Obama: Donald Trump’s nomination ‘says something’ about the Republican Party

Eight years ago, Donald Trump lead the birther movement against then President-elect Obama. Now, Donald Trump is the Republican nominee for president.

In a taped interview with CBS’ John Dickerson that aired Sunday on “Face the Nation,” Obama said that fact “says something about what’s happened to the Republican Party over the course of the last eight, 10, 15 years.”

He went on to say that past Republican leaders such as Bob Dole, Jim Baker, Howard Baker, Dick Lugar and Colin Powell were conservatives who “also understood that our system of government requires compromise, that Democrats weren’t the enemy, that the way our government works requires us to listen to each other.

“And that’s not the kind of politics that we’ve seen practiced,” Obama said.

- FWBP Digital Partners -

Obama also reiterated what he said in a news conference on Friday: that he doesn’t think the dark picture of America that Trump painted in his nomination speech is true, even in the wake of an attack on a Munich mall later that day that killed at least nine people.

“I think right now we’ve gone through a really tough month, and that happens sometimes,” Obama said, going on to say that crime rates are lower than when he took office, that immigration rates are lower than when Ronald Reagan was president and that, yes, there are some “serious” terrorist attacks but “the fact of the matter is the American people are significantly more safe now than they were before all the work we’ve done since 9/11.”

Sticking with that theme, Obama told Dickerson that in a lot of ways he’s more “hopeful” about the opportunities for people of color in the United States, citing his daughter’s easy relationships with white friends as an example.

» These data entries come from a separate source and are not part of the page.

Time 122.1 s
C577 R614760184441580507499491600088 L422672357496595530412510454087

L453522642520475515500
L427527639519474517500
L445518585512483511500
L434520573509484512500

“They have a common culture and a common language and common perspectives that were far more segregated even when I was growing up,” Obama said.

- Advertisement -

The advent of smartphones to capture police shootings of black men in places such as Minnesota and Louisiana has highlighted racial tensions that are not new, he said.

Obama again defended presumptive Democratic nominee Hillary Clinton’s use of a private email server, which the FBI has said was “extremely careless.”

“She would acknowledge she made a mistake,” Obama told Dickerson. “But what I also think is true is if you’ve been in the public eye for decades, at the highest level of scrutiny, folks are going to find some mistakes you’ve made.”

He said he understands better than most Clinton’s strengths and weaknesses: “She’s not flashy. There are better speech-makers,” he said. ” … But she knows her stuff, and more than anything, that is what is ultimately required to do a good job in this office.”